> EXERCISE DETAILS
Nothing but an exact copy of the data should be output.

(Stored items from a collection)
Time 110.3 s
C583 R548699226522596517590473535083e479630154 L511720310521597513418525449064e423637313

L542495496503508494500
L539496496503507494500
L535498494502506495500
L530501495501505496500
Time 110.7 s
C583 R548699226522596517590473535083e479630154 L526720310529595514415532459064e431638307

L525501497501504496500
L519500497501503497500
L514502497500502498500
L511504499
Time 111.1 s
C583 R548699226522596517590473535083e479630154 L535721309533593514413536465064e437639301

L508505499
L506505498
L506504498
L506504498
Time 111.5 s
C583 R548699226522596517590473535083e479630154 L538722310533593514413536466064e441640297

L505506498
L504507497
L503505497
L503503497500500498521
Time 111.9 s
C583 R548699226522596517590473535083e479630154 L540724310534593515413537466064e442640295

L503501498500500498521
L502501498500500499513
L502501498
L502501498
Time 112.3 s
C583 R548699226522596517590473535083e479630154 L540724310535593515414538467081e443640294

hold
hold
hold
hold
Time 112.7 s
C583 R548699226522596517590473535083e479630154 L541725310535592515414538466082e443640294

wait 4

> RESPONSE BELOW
Time 110.3 s
C583 R548699226522596517590473535083e479630154 L511720310521597513418525449064e423637313

L542495496503508494500
L539496496503507494500
L535498494502506495500
L530501495501505496500
Time 110.7 s
C583 R548699226522596517590473535083e479630154 L526720310529595514415532459064e431638307

L525501497501504496500
L519500497501503497500
L514502497500502498500
L511504499
Time 111.1 s
C583 R548699226522596517590473535083e479630154 L535721309533593514413536465064e437639301

L508505499
L506505498
L506504498
L506504498
Time 111.5 s
C583 R548699226522596517590473535083e479630154 L538722310533593514413536466064e441640297

L505506498
L504507497
L503505497
L503503497500500498521
Time 111.9 s
C583 R548699226522596517590473535083e479630154 L540724310534593515413537466064e442640295

L503501498500500498521
L502501498500500499513
L502501498
L502501498
Time 112.3 s
C583 R548699226522596517590473535083e479630154 L540724310535593515414538467081e443640294

hold
hold
hold
hold
Time 112.7 s
C583 R548699226522596517590473535083e479630154 L541725310535592515414538466082e443640294

wait 4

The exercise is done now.